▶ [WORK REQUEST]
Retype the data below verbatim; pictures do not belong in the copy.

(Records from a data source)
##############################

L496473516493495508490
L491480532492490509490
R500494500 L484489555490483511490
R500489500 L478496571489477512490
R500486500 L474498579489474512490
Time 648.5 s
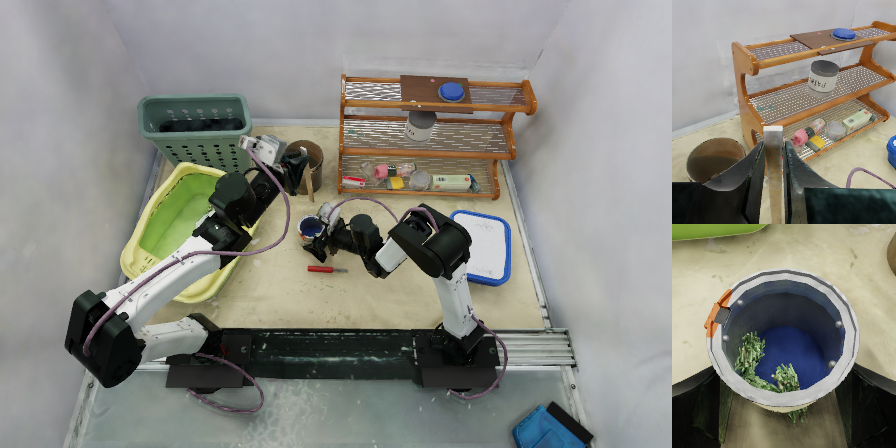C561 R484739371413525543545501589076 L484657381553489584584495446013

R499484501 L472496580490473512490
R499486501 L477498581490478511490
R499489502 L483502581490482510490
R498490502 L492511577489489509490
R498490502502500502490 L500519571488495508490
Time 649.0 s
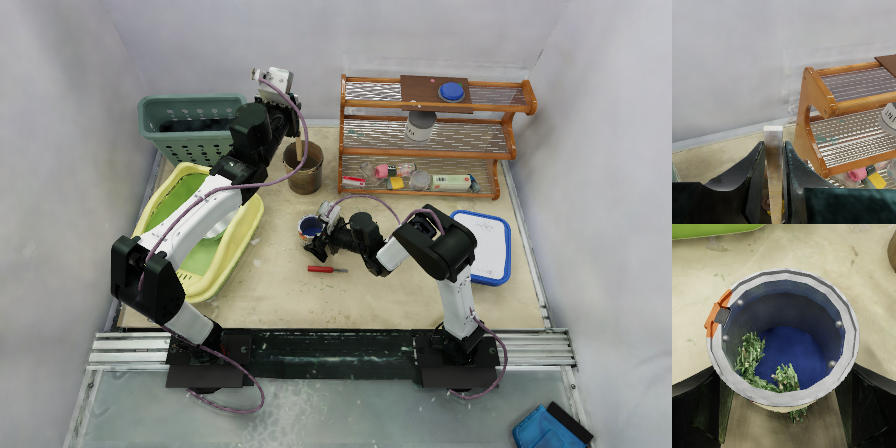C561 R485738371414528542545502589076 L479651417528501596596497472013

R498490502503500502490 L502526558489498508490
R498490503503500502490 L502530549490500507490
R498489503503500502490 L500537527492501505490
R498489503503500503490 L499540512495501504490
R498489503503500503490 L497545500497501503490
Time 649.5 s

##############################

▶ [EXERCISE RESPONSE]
L496473516493495508490
L491480532492490509490
R500494500 L484489555490483511490
R500489500 L478496571489477512490
R500486500 L474498579489474512490
Time 648.5 s
C561 R484739371413525543545501589076 L484657381553489584584495446013

R499484501 L472496580490473512490
R499486501 L477498581490478511490
R499489502 L483502581490482510490
R498490502 L492511577489489509490
R498490502502500502490 L500519571488495508490
Time 649.0 s
C561 R485738371414528542545502589076 L479651417528501596596497472013

R498490502503500502490 L502526558489498508490
R498490503503500502490 L502530549490500507490
R498489503503500502490 L500537527492501505490
R498489503503500503490 L499540512495501504490
R498489503503500503490 L497545500497501503490
Time 649.5 s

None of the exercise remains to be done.